Gemäß einer bevorzugten Ausführungsform umfasst die Solarzelle eine Schicht aus hydriertem amorphem Silizium, die aus einer Teilschicht aus hydriertem positiv dotiertem amorphem Silizium, einer Teilschicht aus hydriertem amorphem eigenleitendem Silizium und einer Teilschicht aus hydriertem amorphem negativ dotiertem Silizium besteht, wobei diese Schicht zwischen der Schicht aus einem leitfähigen durchsichtigen Oxid und der Schicht aus mikrokristallinem oder nanokristallinem hydriertem Silizium angeordnet ist, welche weniger als 2 × l019 Sauerstoffatome pro cm3 enthält.

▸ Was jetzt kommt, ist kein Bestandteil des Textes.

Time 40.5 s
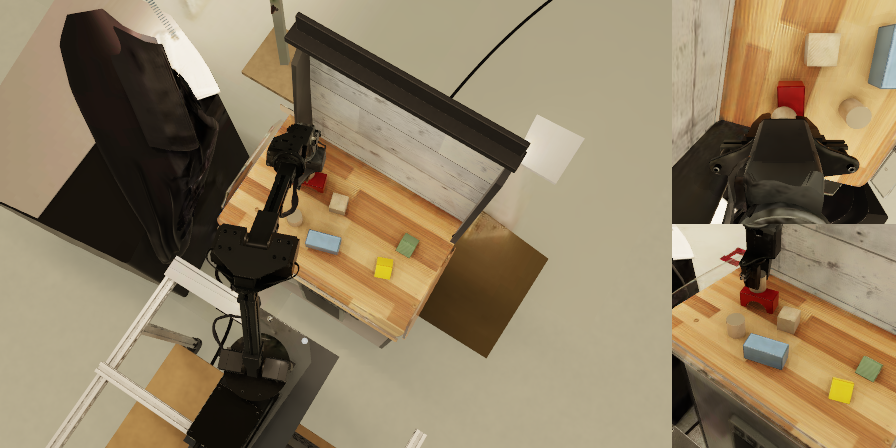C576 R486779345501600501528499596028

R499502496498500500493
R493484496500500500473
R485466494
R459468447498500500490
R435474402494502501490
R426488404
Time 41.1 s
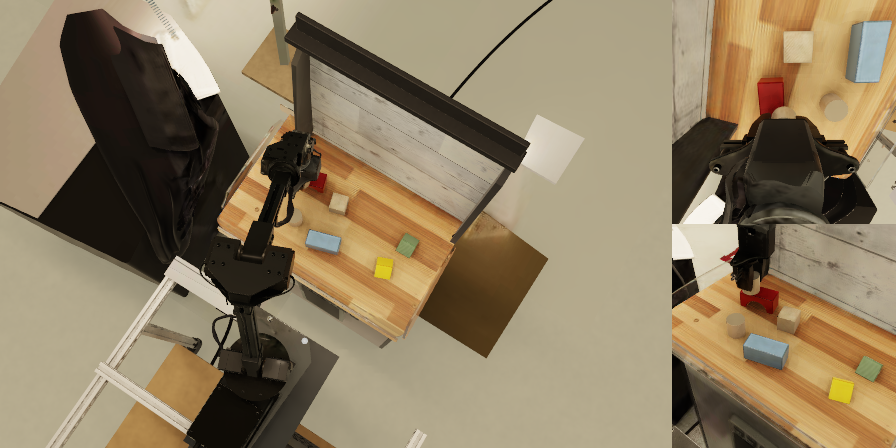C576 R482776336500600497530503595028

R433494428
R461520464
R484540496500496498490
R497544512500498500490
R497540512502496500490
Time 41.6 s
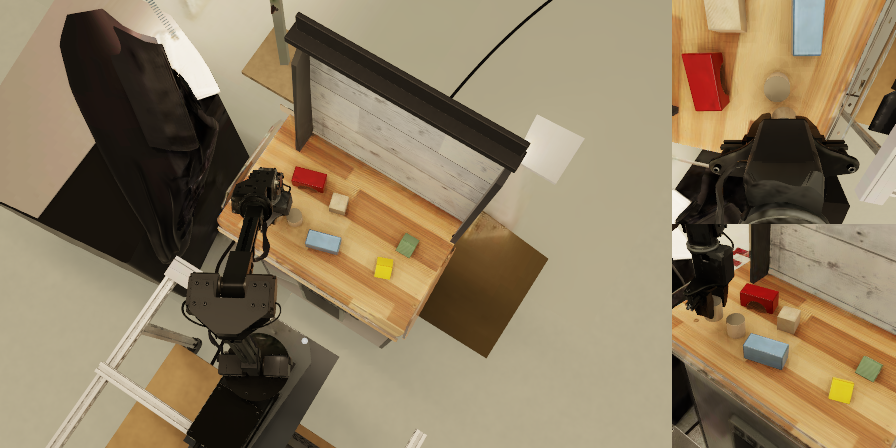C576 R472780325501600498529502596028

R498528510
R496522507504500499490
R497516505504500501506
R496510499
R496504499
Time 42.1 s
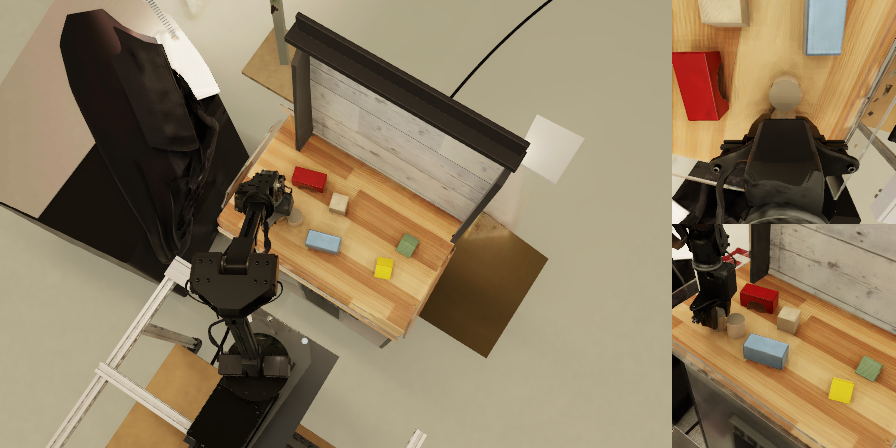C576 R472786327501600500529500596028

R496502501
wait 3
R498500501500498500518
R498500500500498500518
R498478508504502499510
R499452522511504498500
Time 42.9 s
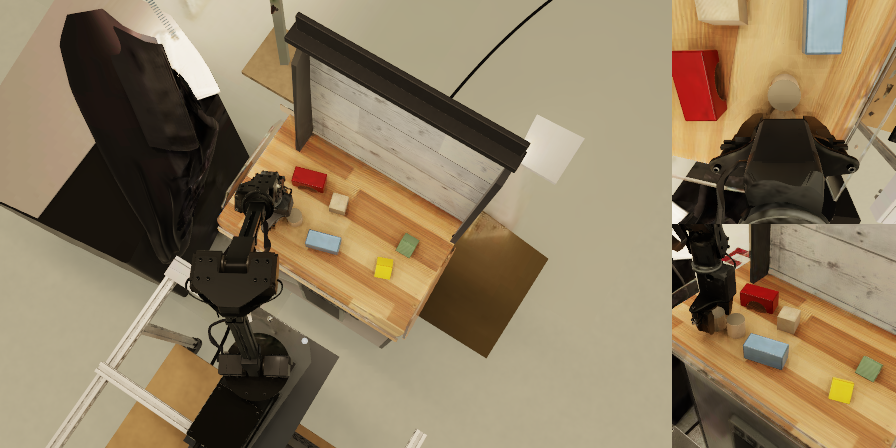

Gemäß einer weiteren vorteilhaften Ausführungsform umfasst die Solarzelle zwei Schichten aus hydriertem amorphem Silizium, die jeweils aus einer Teilschicht aus hydriertem positiv dotiertem amorphem Silizium, einer Teilschicht aus hydriertem eigenleitendem amorphem Silizium und einer Teilschicht aus hydriertem amorphen negativ dotiertem Silizium bestehen, wobei diese beiden Schichten aus hydriertem amorphem Silizium zwischen der Schicht aus einem leitfähigen durchsichtigen Oxid und der Schicht aus mikrokristallinem oder nanokristallinem hydriertem Silizium angeordnet sind, welche weniger als 2 × 1019 Sauerstoffatome pro cm3 enthält.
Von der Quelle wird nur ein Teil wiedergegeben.